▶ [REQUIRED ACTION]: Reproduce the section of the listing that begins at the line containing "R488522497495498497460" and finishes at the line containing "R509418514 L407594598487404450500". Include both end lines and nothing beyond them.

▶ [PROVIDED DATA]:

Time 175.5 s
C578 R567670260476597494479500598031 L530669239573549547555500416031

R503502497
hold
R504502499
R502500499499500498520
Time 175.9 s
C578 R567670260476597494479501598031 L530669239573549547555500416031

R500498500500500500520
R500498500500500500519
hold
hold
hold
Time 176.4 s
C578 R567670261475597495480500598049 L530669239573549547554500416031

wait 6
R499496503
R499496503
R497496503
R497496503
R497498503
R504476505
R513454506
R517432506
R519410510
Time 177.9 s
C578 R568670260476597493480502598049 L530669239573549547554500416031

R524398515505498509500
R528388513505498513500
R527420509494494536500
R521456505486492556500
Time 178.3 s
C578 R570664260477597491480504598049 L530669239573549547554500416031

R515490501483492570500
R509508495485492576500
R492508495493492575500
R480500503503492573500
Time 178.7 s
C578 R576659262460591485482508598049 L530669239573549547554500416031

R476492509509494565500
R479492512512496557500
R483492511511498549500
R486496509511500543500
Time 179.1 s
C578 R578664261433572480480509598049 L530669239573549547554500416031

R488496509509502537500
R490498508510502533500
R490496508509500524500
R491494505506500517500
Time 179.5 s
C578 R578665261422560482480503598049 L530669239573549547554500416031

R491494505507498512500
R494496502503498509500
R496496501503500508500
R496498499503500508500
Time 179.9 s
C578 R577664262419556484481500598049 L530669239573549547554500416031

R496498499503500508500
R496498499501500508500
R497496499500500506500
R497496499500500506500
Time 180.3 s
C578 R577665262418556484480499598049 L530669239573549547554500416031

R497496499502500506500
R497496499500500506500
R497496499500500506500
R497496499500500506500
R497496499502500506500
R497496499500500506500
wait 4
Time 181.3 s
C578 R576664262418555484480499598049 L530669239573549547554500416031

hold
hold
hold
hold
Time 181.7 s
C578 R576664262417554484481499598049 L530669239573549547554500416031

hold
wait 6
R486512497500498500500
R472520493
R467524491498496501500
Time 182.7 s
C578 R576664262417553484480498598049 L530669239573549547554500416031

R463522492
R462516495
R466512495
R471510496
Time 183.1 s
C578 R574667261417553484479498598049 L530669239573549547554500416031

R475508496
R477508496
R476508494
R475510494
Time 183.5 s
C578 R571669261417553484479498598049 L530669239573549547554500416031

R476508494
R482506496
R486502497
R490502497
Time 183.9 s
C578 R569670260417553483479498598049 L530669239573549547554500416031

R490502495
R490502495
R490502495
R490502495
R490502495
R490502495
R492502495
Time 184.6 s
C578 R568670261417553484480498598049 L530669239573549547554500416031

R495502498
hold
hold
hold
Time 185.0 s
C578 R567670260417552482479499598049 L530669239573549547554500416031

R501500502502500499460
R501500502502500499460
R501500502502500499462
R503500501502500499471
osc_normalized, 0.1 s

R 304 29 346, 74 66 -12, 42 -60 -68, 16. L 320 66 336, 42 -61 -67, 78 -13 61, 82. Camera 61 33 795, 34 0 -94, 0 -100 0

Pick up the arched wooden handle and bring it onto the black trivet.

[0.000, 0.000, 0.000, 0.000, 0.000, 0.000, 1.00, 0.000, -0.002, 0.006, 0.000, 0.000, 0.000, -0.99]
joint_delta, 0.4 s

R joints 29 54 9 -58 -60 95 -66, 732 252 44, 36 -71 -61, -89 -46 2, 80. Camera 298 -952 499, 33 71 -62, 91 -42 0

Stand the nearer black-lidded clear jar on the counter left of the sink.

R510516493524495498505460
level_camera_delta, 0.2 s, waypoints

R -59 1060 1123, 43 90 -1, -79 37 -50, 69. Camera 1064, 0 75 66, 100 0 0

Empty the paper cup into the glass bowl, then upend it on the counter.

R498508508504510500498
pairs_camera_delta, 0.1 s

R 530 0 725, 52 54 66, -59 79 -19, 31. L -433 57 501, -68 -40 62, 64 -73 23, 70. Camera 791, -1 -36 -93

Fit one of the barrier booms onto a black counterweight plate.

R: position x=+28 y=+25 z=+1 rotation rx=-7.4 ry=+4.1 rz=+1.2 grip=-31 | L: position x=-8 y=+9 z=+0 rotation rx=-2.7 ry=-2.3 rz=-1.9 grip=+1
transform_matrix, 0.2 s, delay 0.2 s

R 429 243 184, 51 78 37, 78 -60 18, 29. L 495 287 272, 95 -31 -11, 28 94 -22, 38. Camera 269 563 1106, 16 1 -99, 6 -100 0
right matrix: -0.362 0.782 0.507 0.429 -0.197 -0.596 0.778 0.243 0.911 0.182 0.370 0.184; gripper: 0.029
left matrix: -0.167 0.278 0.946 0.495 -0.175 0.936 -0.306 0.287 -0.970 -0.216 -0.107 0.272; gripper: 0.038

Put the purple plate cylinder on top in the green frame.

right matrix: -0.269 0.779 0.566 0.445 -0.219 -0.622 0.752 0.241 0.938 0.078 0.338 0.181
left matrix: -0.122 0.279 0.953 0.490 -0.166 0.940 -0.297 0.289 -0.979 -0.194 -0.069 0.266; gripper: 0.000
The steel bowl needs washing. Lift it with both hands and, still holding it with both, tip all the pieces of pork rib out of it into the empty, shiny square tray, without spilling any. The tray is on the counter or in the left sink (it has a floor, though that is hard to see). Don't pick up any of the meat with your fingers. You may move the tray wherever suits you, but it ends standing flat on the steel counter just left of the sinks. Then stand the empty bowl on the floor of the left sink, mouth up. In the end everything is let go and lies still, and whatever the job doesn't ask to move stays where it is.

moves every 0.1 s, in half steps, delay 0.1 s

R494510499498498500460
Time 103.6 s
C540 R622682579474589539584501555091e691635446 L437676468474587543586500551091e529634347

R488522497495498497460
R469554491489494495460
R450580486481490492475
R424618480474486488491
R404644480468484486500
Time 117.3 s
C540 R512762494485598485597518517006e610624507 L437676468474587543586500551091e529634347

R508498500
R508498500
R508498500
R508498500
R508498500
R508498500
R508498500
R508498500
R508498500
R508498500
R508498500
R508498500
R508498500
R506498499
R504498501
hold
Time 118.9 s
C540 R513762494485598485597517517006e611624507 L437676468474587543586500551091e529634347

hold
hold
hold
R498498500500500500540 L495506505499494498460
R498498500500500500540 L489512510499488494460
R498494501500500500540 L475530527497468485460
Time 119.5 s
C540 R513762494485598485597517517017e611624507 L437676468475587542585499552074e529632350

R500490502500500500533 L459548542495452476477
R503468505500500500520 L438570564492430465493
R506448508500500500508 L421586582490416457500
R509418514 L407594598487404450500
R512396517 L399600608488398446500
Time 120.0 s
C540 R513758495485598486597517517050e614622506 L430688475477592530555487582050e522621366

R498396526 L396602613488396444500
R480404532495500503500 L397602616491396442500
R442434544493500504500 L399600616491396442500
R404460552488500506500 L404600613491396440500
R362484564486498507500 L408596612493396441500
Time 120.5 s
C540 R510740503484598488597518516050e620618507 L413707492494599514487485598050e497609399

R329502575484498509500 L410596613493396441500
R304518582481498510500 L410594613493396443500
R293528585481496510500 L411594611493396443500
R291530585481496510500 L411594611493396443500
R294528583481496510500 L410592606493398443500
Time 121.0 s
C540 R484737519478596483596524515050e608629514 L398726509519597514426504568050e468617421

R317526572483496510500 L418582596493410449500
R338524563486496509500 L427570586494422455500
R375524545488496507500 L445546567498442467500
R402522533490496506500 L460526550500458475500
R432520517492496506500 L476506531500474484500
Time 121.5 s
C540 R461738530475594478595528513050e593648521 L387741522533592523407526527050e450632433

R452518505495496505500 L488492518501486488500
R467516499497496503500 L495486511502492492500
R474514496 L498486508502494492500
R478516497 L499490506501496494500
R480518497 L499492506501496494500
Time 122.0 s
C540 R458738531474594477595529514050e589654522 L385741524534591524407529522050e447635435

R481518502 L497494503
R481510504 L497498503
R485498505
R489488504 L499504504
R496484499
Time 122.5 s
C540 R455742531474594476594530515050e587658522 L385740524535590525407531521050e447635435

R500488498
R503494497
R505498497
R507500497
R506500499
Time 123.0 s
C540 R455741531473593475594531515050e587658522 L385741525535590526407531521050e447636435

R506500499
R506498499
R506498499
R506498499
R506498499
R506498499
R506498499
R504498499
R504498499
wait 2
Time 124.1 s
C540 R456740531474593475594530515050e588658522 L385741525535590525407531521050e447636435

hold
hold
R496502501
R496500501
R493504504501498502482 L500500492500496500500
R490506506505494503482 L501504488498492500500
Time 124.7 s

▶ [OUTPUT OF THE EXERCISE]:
R488522497495498497460
R469554491489494495460
R450580486481490492475
R424618480474486488491
R404644480468484486500
Time 117.3 s
C540 R512762494485598485597518517006e610624507 L437676468474587543586500551091e529634347

R508498500
R508498500
R508498500
R508498500
R508498500
R508498500
R508498500
R508498500
R508498500
R508498500
R508498500
R508498500
R508498500
R506498499
R504498501
hold
Time 118.9 s
C540 R513762494485598485597517517006e611624507 L437676468474587543586500551091e529634347

hold
hold
hold
R498498500500500500540 L495506505499494498460
R498498500500500500540 L489512510499488494460
R498494501500500500540 L475530527497468485460
Time 119.5 s
C540 R513762494485598485597517517017e611624507 L437676468475587542585499552074e529632350

R500490502500500500533 L459548542495452476477
R503468505500500500520 L438570564492430465493
R506448508500500500508 L421586582490416457500
R509418514 L407594598487404450500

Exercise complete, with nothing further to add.